1. red kaderini emekçilerle birlikte çizmiştir: patronlara karşı işçiler her zaman haklıdır! red gerçek emekçilerin, yaşamaları için alın terinden başka hiçbir olanağa sahip olmayanların yanındadır. emekçilerin birliğinin yarattığı güç ve olanakları kendi çıkarları için istismar etmekten çekinmeyen ve her kritik süreçte sınıf düşmanlarına hizmet eden sendikal bürokrasiye/aristokrasiye karşı mücadelenin, patronlara karşı mücadeleden ayrılamayacağını bilir.
2. red, her türlü ezilen kesimin güçlüler/ezenler karşısında savunusunu üstlenecektir.
3. bugünün dünyasında ve bugünün ortadoğu’sunda kararlı anti-emperyalizm, devrimciliğin zorunlu şartıdır. abd’nin ortadoğu’yu insanlarıyla birlikte parça parça etmeye çalıştığı ve bu saldırıya “bop” (büyük ortadoğu projesi) adı vererek işbirlikçilerine taşeronluk dağıttığı koşullarda, durumun “sakin” bir değerlendirmesi yapılamaz. abd ile bölgedeki işbirlikçi odaklar arasında günaşırı değişen dengelerden, ilerici bir sonuç çıkarılamaz. emperyalizme karşı mücadele, devrimciliğin ilk ve zorunlu şartıdır. red irak’ın şehirlerini emperyalizmin devriyeleri için cehenneme çevirenlerin, filistin’deki çocuk generallerin yanındadır. emperyalizmden barış ve demokrasi bekleyenlere karşı, ölerek özgürlük isteyenlerin yanındadır.
4. red “demokratik avrupa”yı, “emeğin avrupası”nı reddeder. çünkü red 1848’lerin, 1871’lerin devrimci avrupa’sını, alman nazizmine kıtanın dağlarını dar eden partizanların avrupa’sını savunur. ab’den özgürlük dilenmez, avrupa emekçilerinin ab karşıtı ayaklanmalarının yanında yer alır. savunulacak tek avrupa birliği’nin emekçilerin kuracağı avrupa birliği olduğunu, emperyalist paktlardan halklara hiçbir hayır gelmeyeceğini bütün gücüyle haykırır.

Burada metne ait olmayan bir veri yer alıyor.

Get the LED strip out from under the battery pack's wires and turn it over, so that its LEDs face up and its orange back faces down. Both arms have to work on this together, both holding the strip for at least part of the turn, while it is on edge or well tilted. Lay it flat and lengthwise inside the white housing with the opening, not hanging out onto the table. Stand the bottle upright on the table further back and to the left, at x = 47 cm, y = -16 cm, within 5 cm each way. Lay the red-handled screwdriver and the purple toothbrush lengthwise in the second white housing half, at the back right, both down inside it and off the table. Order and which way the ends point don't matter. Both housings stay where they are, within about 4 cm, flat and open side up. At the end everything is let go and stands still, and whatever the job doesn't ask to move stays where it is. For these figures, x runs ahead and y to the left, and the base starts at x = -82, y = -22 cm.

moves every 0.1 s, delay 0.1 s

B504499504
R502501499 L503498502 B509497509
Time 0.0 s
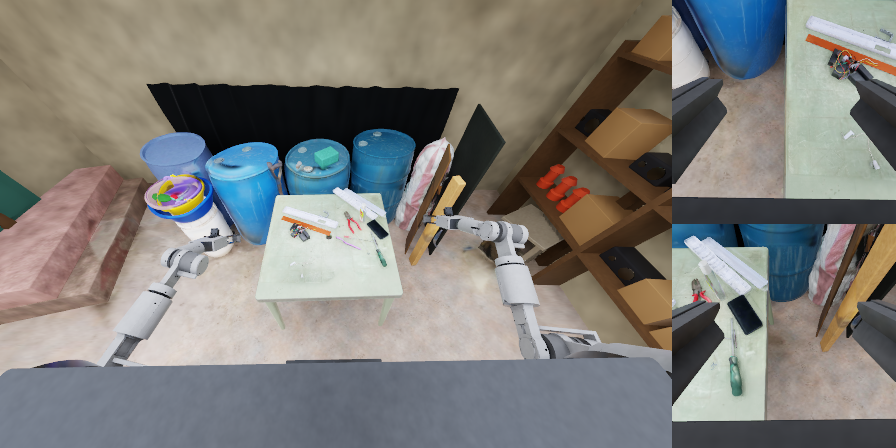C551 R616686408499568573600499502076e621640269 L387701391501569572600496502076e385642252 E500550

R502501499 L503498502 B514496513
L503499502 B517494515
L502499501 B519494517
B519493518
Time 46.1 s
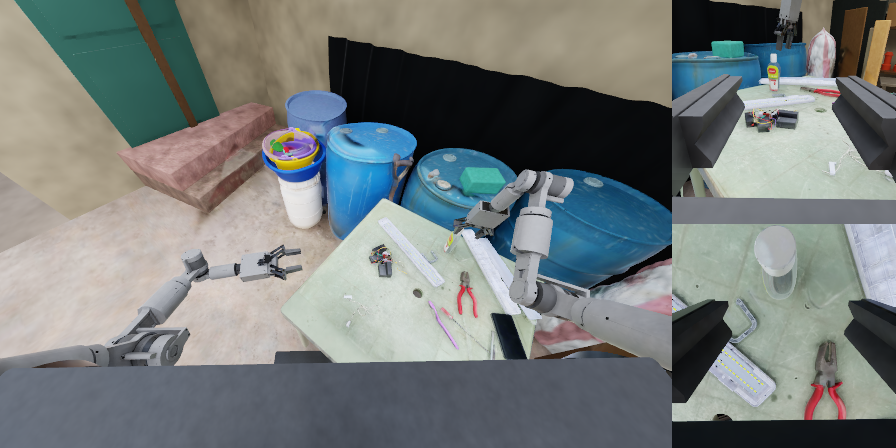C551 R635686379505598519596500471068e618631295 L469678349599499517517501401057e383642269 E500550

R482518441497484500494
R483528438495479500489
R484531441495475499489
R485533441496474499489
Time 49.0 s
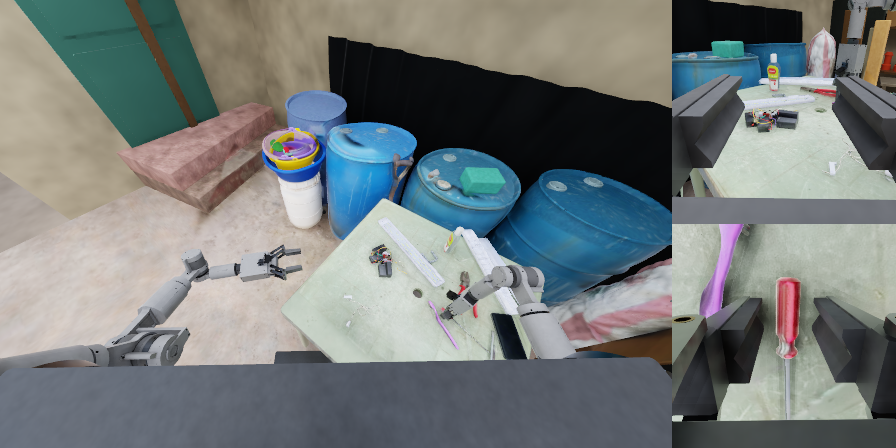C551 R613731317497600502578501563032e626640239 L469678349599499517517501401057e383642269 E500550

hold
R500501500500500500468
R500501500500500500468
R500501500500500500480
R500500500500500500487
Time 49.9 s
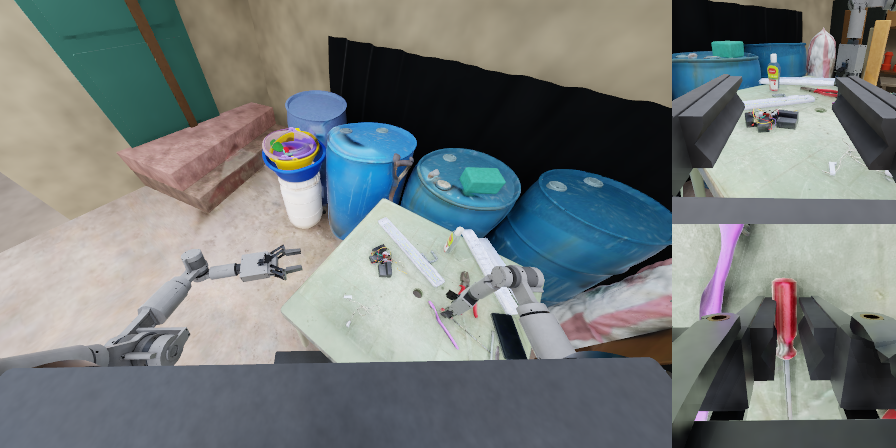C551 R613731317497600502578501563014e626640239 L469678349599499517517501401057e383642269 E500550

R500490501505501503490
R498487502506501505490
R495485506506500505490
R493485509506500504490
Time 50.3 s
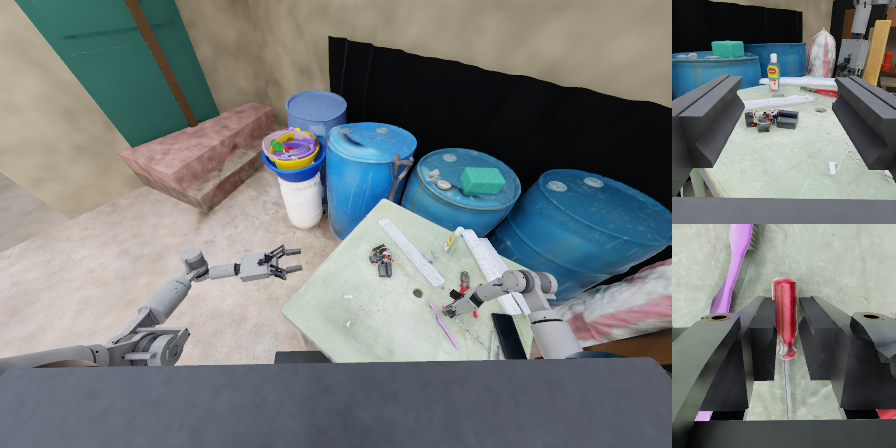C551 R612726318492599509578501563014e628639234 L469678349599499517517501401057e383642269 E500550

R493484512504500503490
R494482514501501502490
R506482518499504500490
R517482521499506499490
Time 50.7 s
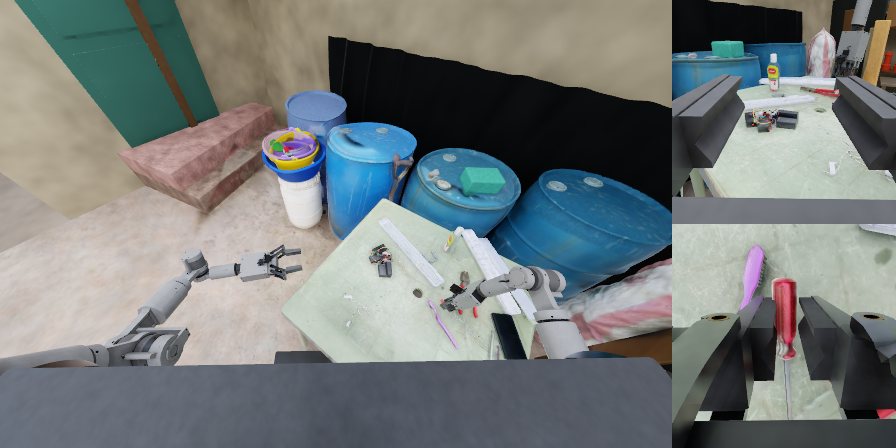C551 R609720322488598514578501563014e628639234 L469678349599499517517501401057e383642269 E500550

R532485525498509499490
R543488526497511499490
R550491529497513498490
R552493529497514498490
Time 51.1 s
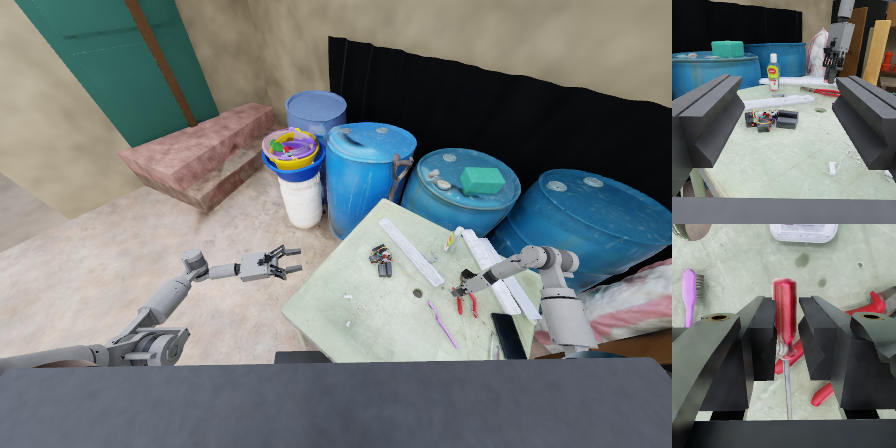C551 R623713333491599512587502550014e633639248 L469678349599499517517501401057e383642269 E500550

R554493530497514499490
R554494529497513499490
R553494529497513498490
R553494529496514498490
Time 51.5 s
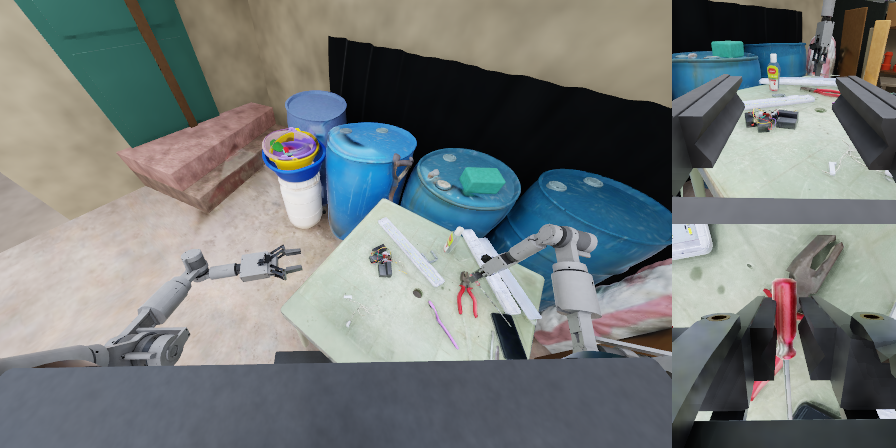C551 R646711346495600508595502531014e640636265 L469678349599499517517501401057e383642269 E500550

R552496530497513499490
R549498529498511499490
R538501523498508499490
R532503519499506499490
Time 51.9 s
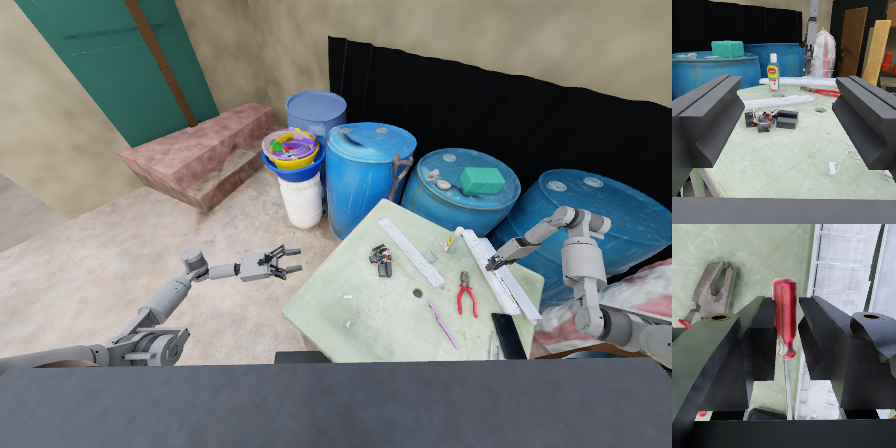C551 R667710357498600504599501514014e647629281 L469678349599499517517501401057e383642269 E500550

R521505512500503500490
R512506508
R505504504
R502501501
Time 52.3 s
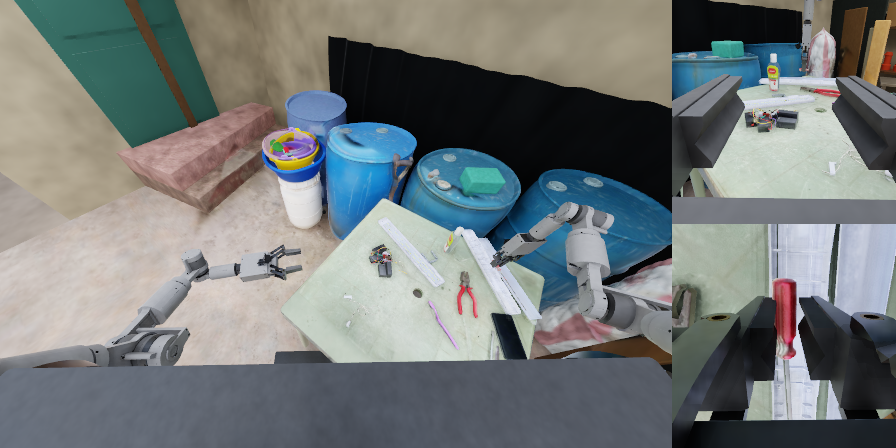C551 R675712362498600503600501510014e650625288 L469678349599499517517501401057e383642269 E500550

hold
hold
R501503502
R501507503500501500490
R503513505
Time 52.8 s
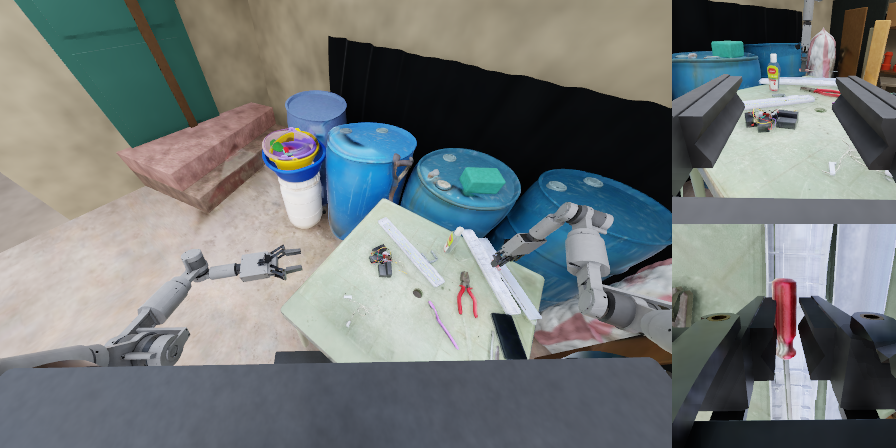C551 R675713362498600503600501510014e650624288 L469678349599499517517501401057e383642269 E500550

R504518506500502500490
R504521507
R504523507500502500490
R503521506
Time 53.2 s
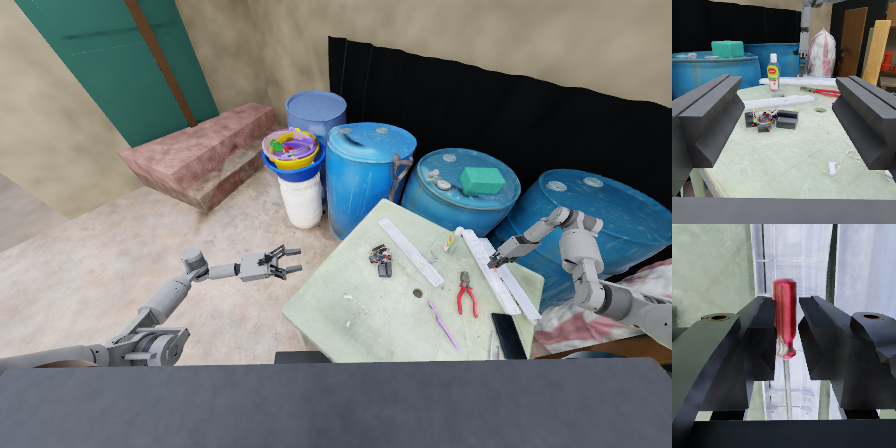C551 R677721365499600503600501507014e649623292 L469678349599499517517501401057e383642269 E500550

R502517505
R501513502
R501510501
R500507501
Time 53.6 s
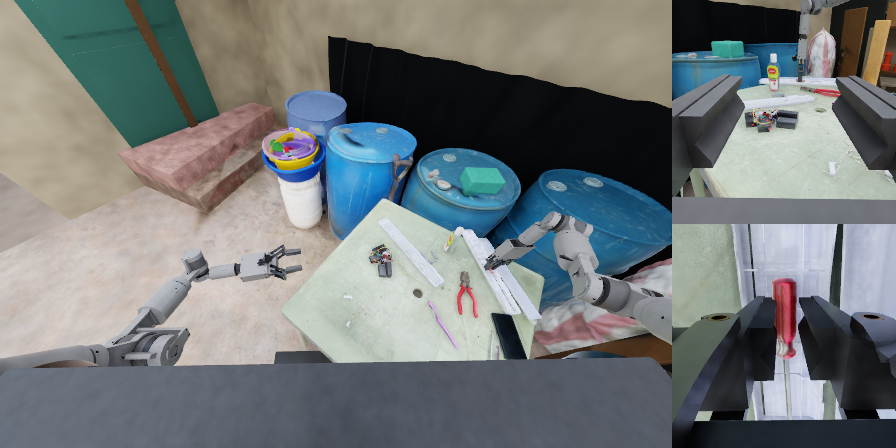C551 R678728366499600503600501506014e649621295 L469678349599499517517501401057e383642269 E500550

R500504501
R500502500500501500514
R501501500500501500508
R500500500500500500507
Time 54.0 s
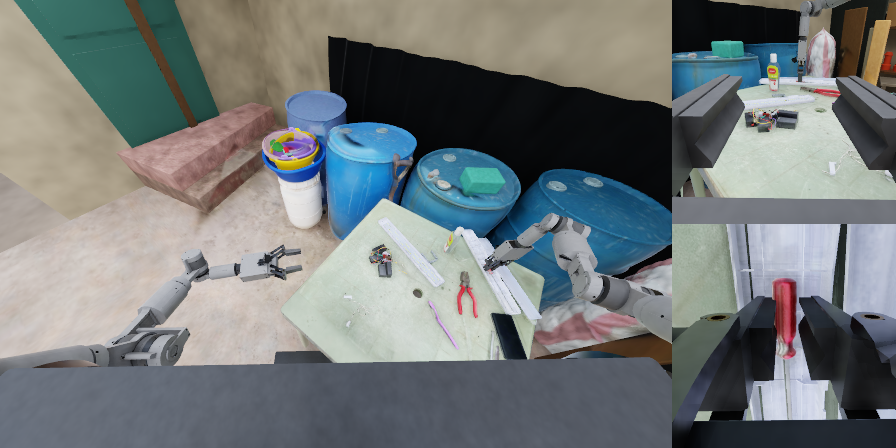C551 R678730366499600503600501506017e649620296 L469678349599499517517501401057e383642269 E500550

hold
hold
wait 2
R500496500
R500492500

5. red avrasya’da ya da dünyanın başka yerinde abd merkezli emperyalist iktidarın kendi burjuvazisi lehine esnetilmesini hedefleyen kapitalist kampların herhangi birisine “devrimci merkez” etiketi asılmasına karşı çıkar. sosyalizmden devraldığı mekanizmaları ilkel kapitalist birikim için seferber ederek elde ettiği güçle, diğer ülkelerin emekçilerini tehdit eden ya da iki kutbundan birini oluşturduğu eski dünya statükosuna özlem duyarak fırsat kollayan ikincil kapitalist merkezlerden medet ummaktansa bu iktidarları da devirecek devrimci kitle hareketlerine yaslanmayı esas alır.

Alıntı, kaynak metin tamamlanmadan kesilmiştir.